More excellent work comes from the Heritage Foundation’s James Sherk on the spuriously named Employee Free Choice Act. While most attention has gone toward the bill’s anti-democratic provisions, i.e., the elimination of employee secret-ballot elections during organizing campaigns, the bill’s requirement for binding arbitration also devastates free association and employee choice. In his latest white paper, “Binding Arbitration Could Force Workers into Underfunded Pension,” Sherk argues that union leaders would be motivated by the desire to bringing new employees — i.e., additional cash flow — into underfunded multiemployer pension funds.

Congress should reject the idea of forcing workers into binding arbitration because it would put millions of American’s retirement security at risk. Unaccountable government arbitrators could force newly organized workers into severely underfunded multiemployer pension plans. Employers’ retirement contributions would shore up union finances, rather than provide for their workers’ retirements. It is understandable that unions support binding arbitration, but Congress should not give into their demands.

As New York attorney Seth Borden notes, the Employee Free Choice Act would seem to be a good topic to explore with Democratic presidential candidates, who have all endorsed the legislation, but the issue did not arise during last week’s debate.

Indeed, advocates actively avoid addressing the bill’s antidemocratic substance. Take a look at the argument in this L.A. Times op-ed by Nelson Lichtenstein, director of the Center for the Study of Work, Labor and Democracy at UC Santa Barbara.
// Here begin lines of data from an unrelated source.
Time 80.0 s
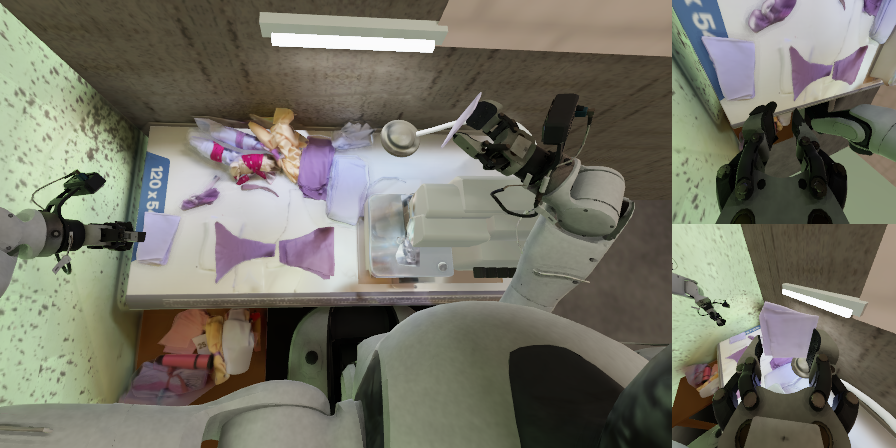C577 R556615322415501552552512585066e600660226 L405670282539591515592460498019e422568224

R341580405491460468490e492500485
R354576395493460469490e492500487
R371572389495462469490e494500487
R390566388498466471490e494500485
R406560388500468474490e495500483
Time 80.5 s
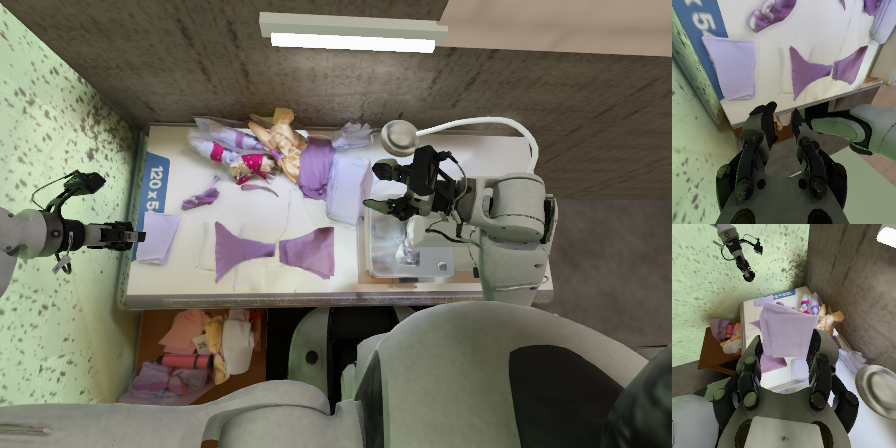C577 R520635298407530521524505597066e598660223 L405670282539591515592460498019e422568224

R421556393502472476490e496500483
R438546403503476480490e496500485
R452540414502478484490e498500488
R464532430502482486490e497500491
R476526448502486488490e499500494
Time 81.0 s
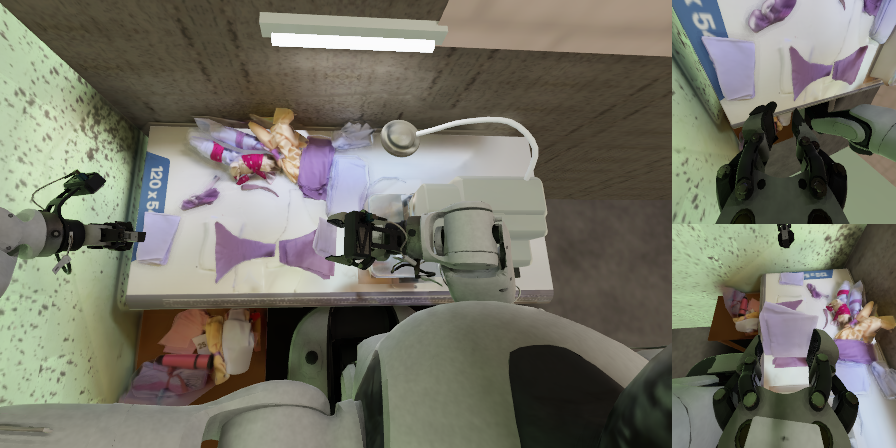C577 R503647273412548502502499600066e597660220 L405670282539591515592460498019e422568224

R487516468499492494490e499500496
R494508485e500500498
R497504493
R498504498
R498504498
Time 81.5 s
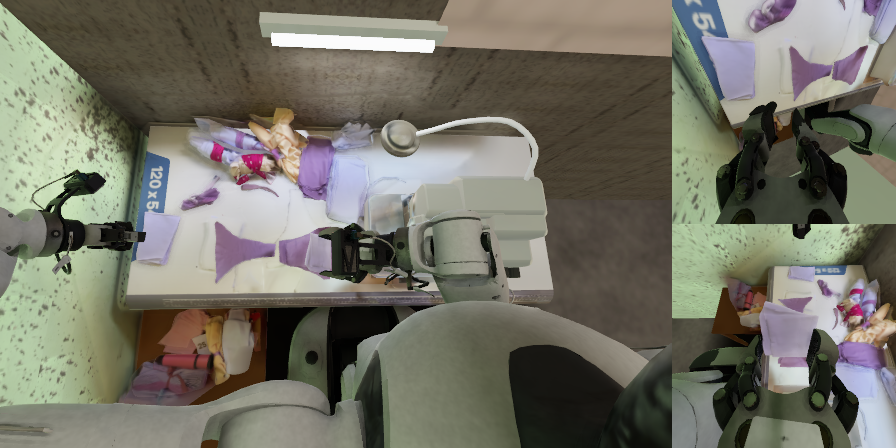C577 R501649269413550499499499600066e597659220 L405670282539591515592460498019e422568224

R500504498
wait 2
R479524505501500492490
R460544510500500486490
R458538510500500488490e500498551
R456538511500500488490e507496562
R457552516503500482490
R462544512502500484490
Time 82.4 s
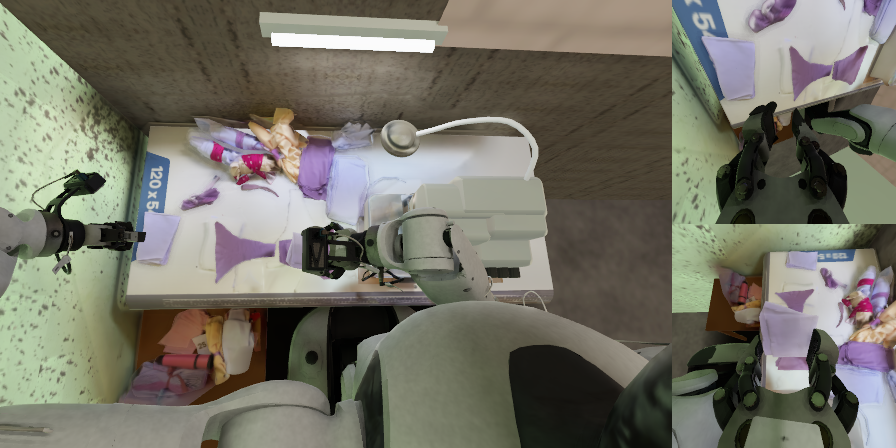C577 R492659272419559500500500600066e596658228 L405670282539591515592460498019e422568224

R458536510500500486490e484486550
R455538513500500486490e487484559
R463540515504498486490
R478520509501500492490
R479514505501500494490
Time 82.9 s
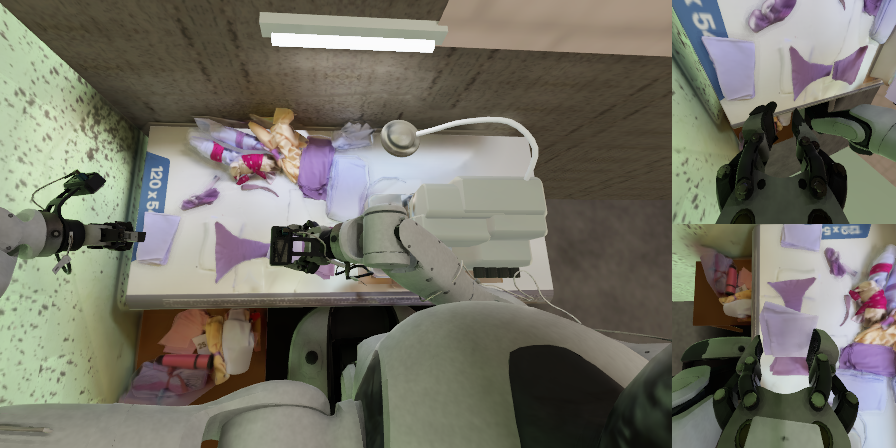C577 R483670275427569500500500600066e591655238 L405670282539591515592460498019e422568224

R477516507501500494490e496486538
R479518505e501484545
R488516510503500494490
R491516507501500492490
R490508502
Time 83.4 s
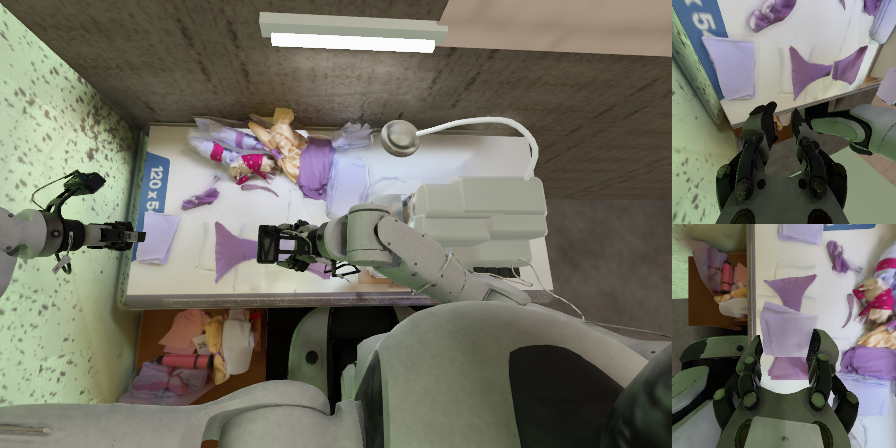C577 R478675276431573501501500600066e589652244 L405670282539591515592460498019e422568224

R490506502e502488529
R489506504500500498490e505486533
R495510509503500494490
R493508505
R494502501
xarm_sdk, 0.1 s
(If) a Democrat is elected the next president and signs the bill, the first progressive reform of U.S. labor law in decades may give trade unionists a real shot at organizing millions of workers now consigned to union-free purgatory. The act would greatly diminish opportunities for managerial intimidation during organizing campaigns by allowing workers to join a union simply by signing a card. And the act would impose stiff financial penalties on anti-union employers who break the law. This “card check,” as it is known, may be a viable alternative to the employer-dominated elections currently conducted by the National Labor Relations Board.

But Lichtenstein doesn’t say what the bill does away with, does he? No mention of the loss of secret-ballot elections, insulated from direct coercion. And why is that?

According to a new poll reported by the Coalition for a Democratic Workplace, nine out of 10 union employees want to protect the private ballot election and 80 percent of union households oppose this legislation.

That’s from Alvin M. Bargas, president of the Pelican Chapter, Associated Builders and Contractors Inc., in Louisiana.

Good rule of thumb: Legislation warrants suspicion when its supporters don’t want to talk about it in honest, open terms.